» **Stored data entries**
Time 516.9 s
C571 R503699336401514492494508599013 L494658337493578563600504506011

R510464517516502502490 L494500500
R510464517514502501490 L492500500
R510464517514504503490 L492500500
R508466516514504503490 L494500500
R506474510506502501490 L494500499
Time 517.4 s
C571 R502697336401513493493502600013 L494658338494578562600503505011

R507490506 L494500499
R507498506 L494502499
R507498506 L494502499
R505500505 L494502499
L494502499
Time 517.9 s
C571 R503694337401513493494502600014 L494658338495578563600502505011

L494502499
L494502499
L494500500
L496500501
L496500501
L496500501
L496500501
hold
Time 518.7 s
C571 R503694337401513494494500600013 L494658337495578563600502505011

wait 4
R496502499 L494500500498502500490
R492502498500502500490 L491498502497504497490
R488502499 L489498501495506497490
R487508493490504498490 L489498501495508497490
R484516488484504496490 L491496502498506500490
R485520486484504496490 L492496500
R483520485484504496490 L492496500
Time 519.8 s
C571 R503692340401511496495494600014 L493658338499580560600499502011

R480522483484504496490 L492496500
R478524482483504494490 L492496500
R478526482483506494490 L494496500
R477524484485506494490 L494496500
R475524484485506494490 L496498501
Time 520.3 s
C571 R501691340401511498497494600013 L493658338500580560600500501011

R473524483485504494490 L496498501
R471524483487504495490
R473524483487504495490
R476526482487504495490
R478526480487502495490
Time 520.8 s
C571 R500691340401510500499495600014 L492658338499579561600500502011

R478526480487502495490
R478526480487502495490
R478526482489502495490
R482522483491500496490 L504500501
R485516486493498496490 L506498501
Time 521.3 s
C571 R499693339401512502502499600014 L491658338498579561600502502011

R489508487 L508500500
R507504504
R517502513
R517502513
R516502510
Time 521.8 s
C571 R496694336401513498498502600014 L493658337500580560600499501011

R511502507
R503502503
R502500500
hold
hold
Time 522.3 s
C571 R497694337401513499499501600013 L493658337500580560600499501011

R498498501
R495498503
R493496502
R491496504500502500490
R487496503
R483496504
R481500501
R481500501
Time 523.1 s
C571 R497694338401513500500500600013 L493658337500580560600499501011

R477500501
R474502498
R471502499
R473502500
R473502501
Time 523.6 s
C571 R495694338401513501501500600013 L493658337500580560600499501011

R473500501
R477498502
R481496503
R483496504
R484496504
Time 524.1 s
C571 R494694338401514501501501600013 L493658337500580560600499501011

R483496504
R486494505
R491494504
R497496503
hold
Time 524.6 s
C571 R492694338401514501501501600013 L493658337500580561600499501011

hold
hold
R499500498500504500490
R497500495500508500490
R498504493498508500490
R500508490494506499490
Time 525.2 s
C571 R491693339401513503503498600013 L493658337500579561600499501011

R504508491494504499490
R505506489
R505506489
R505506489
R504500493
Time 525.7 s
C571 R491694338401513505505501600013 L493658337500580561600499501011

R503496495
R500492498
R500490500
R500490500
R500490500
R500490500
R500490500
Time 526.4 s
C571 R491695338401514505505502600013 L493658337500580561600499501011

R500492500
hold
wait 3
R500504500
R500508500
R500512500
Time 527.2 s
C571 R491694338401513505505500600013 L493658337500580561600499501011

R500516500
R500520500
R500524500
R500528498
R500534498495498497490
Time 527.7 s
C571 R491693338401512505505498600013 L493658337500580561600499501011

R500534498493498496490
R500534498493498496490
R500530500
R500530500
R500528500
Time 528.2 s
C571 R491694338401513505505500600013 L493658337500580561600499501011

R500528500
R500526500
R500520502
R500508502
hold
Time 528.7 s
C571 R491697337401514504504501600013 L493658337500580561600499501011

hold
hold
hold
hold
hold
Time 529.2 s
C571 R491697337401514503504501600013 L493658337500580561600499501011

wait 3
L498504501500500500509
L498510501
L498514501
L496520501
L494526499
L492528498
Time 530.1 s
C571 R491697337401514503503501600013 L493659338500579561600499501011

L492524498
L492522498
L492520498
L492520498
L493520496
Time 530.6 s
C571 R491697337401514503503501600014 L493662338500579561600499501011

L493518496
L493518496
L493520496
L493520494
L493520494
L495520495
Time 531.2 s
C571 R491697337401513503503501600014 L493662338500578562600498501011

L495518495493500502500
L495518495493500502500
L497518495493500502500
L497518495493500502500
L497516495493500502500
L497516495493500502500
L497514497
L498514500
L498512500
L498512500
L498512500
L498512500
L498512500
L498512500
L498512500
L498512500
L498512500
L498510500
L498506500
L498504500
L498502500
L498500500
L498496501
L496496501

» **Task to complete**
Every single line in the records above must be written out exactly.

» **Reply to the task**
Time 516.9 s
C571 R503699336401514492494508599013 L494658337493578563600504506011

R510464517516502502490 L494500500
R510464517514502501490 L492500500
R510464517514504503490 L492500500
R508466516514504503490 L494500500
R506474510506502501490 L494500499
Time 517.4 s
C571 R502697336401513493493502600013 L494658338494578562600503505011

R507490506 L494500499
R507498506 L494502499
R507498506 L494502499
R505500505 L494502499
L494502499
Time 517.9 s
C571 R503694337401513493494502600014 L494658338495578563600502505011

L494502499
L494502499
L494500500
L496500501
L496500501
L496500501
L496500501
hold
Time 518.7 s
C571 R503694337401513494494500600013 L494658337495578563600502505011

wait 4
R496502499 L494500500498502500490
R492502498500502500490 L491498502497504497490
R488502499 L489498501495506497490
R487508493490504498490 L489498501495508497490
R484516488484504496490 L491496502498506500490
R485520486484504496490 L492496500
R483520485484504496490 L492496500
Time 519.8 s
C571 R503692340401511496495494600014 L493658338499580560600499502011

R480522483484504496490 L492496500
R478524482483504494490 L492496500
R478526482483506494490 L494496500
R477524484485506494490 L494496500
R475524484485506494490 L496498501
Time 520.3 s
C571 R501691340401511498497494600013 L493658338500580560600500501011

R473524483485504494490 L496498501
R471524483487504495490
R473524483487504495490
R476526482487504495490
R478526480487502495490
Time 520.8 s
C571 R500691340401510500499495600014 L492658338499579561600500502011

R478526480487502495490
R478526480487502495490
R478526482489502495490
R482522483491500496490 L504500501
R485516486493498496490 L506498501
Time 521.3 s
C571 R499693339401512502502499600014 L491658338498579561600502502011

R489508487 L508500500
R507504504
R517502513
R517502513
R516502510
Time 521.8 s
C571 R496694336401513498498502600014 L493658337500580560600499501011

R511502507
R503502503
R502500500
hold
hold
Time 522.3 s
C571 R497694337401513499499501600013 L493658337500580560600499501011

R498498501
R495498503
R493496502
R491496504500502500490
R487496503
R483496504
R481500501
R481500501
Time 523.1 s
C571 R497694338401513500500500600013 L493658337500580560600499501011

R477500501
R474502498
R471502499
R473502500
R473502501
Time 523.6 s
C571 R495694338401513501501500600013 L493658337500580560600499501011

R473500501
R477498502
R481496503
R483496504
R484496504
Time 524.1 s
C571 R494694338401514501501501600013 L493658337500580560600499501011

R483496504
R486494505
R491494504
R497496503
hold
Time 524.6 s
C571 R492694338401514501501501600013 L493658337500580561600499501011

hold
hold
R499500498500504500490
R497500495500508500490
R498504493498508500490
R500508490494506499490
Time 525.2 s
C571 R491693339401513503503498600013 L493658337500579561600499501011

R504508491494504499490
R505506489
R505506489
R505506489
R504500493
Time 525.7 s
C571 R491694338401513505505501600013 L493658337500580561600499501011

R503496495
R500492498
R500490500
R500490500
R500490500
R500490500
R500490500
Time 526.4 s
C571 R491695338401514505505502600013 L493658337500580561600499501011

R500492500
hold
wait 3
R500504500
R500508500
R500512500
Time 527.2 s
C571 R491694338401513505505500600013 L493658337500580561600499501011

R500516500
R500520500
R500524500
R500528498
R500534498495498497490
Time 527.7 s
C571 R491693338401512505505498600013 L493658337500580561600499501011

R500534498493498496490
R500534498493498496490
R500530500
R500530500
R500528500
Time 528.2 s
C571 R491694338401513505505500600013 L493658337500580561600499501011

R500528500
R500526500
R500520502
R500508502
hold
Time 528.7 s
C571 R491697337401514504504501600013 L493658337500580561600499501011

hold
hold
hold
hold
hold
Time 529.2 s
C571 R491697337401514503504501600013 L493658337500580561600499501011

wait 3
L498504501500500500509
L498510501
L498514501
L496520501
L494526499
L492528498
Time 530.1 s
C571 R491697337401514503503501600013 L493659338500579561600499501011

L492524498
L492522498
L492520498
L492520498
L493520496
Time 530.6 s
C571 R491697337401514503503501600014 L493662338500579561600499501011

L493518496
L493518496
L493520496
L493520494
L493520494
L495520495
Time 531.2 s
C571 R491697337401513503503501600014 L493662338500578562600498501011

L495518495493500502500
L495518495493500502500
L497518495493500502500
L497518495493500502500
L497516495493500502500
L497516495493500502500
L497514497
L498514500
L498512500
L498512500
L498512500
L498512500
L498512500
L498512500
L498512500
L498512500
L498512500
L498510500
L498506500
L498504500
L498502500
L498500500
L498496501
L496496501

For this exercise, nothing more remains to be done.